26 - fev - 2009

Campanha da Fraternidade foca segurança

  • Pela primeira vez, o Santuário Nacional de Aparecida, a 164 km São Paulo, recebeu o lançamento nacional da Campanha da Fraternidade. Tradição entre os católicos, a campanha é organizada pela Conferência Nacional dos Bispos do Brasil (CNBB) e realizada desde a década de 1960, sempre durante a quaresma.

    Neste ano, o tema é ‘Fraternidade e Segurança Pública’. Além de propor a busca pela paz, a campanha deve dar chance para para que católicos reflitam e denunciem até mesmo crimes contra a ética e a gestão pública.

    O lançamento ocorreu durante missa com cerca de cinco mil pessoas no Santuário Nacional.

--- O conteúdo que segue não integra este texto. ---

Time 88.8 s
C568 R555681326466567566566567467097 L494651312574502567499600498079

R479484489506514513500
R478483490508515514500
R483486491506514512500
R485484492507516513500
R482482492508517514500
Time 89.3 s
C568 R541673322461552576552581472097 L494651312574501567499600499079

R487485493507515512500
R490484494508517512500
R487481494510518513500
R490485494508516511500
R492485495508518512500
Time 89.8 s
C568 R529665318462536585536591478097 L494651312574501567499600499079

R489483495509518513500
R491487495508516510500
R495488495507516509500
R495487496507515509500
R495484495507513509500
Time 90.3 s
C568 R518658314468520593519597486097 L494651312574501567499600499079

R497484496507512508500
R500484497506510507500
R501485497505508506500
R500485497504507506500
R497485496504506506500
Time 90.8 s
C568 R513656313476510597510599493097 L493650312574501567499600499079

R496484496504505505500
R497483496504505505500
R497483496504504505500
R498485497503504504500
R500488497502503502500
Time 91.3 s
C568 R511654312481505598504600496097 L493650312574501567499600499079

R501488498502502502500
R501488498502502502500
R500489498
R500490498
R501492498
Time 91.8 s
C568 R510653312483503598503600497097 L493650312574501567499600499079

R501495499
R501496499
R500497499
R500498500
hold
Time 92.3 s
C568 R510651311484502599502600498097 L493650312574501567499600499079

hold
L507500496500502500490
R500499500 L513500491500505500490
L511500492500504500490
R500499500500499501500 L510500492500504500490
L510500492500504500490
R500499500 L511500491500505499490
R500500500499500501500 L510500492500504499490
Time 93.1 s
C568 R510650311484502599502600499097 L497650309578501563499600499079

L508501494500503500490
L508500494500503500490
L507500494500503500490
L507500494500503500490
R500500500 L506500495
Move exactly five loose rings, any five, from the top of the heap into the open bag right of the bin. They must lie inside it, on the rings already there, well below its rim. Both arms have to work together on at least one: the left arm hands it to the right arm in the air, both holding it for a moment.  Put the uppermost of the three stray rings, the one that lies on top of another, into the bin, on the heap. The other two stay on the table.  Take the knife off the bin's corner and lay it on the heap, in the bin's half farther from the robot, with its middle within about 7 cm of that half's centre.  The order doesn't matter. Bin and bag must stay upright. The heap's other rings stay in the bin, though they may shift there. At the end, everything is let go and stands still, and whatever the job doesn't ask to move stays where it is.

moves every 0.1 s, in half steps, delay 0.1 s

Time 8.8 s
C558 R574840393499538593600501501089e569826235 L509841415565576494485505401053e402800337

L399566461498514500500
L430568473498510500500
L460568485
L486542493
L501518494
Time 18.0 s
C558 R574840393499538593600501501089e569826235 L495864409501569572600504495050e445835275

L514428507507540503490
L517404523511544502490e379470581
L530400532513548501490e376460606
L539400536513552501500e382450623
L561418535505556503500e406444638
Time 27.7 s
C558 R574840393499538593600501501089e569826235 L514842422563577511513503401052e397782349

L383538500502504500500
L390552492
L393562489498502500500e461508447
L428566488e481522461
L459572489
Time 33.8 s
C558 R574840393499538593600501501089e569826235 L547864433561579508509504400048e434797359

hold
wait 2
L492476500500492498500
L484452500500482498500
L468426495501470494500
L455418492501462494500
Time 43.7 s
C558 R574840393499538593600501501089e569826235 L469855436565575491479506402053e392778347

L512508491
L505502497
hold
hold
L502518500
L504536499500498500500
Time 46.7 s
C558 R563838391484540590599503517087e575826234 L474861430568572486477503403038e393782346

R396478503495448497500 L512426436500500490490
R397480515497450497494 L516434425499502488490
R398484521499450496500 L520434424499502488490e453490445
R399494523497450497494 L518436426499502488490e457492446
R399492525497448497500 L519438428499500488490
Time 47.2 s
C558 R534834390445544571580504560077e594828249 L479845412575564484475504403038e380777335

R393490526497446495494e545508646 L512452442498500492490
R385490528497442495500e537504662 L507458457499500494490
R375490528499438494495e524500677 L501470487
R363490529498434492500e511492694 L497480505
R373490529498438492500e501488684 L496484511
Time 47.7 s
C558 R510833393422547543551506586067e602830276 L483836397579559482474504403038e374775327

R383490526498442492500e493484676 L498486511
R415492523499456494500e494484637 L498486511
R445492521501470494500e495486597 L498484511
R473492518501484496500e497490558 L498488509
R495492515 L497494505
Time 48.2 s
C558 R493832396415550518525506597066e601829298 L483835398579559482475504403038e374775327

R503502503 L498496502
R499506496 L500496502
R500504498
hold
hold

Ela foi celebrada por Dom Raimundo Damasceno Assis, arcebispo de Aparecida, e também pelo secretário-geral da CNBB, Dom Dimas Lara Barbosa.

    Inspirado pelo tema segurança, as atividades da campanha devem abrir espaço para que católicos reflitam sobre assuntos variados, que vão desde a imunidade parlamentar para crimes comuns e até mesmo propor um novo modelo de Justiça com aplicação de mais penas alternativas. As ações e debates serão realizados em dioceses e paróquias do Brasil durante as missas e também em encontros de formação em grupos de pastorais.

    Paz positiva - Em Aparecida, Dom Dimas Lara Barbosa foi o responsável pela homilia que apresentou a campanha e destacou os principais objetivos do período de reflexão que vai até a Páscoa. “É preciso construir a paz positiva e não a paz da violência”, afirmou dom Dimas.

    Segundo o secretário-geral, a campanha vai discutir todo tipo de violência. “Há o problema da violência doméstica em que a criança e a mulher são as maiores vítimas. Há ainda a violência simbólica que criminaliza as pessoas que moram nas favelas”, explicou.

    Dom Dimas lembrou também que a Segurança Pública não é uma responsabilidade apenas do governo, mas de toda a sociedade. Ele disse que é preciso vencer a indústria do medo. ‘Constatamos com tristezas que algumas chagas não são exclusivas do Brasil, como o crime organizado, a corrupção e a violência’, sublinhou.

    Para o secretário, políticas públicas são um caminho para a segurança, mas ‘não bastam’. Para ele, o tema não diz respeito apenas aos órgãos do governo, mas a toda sociedade.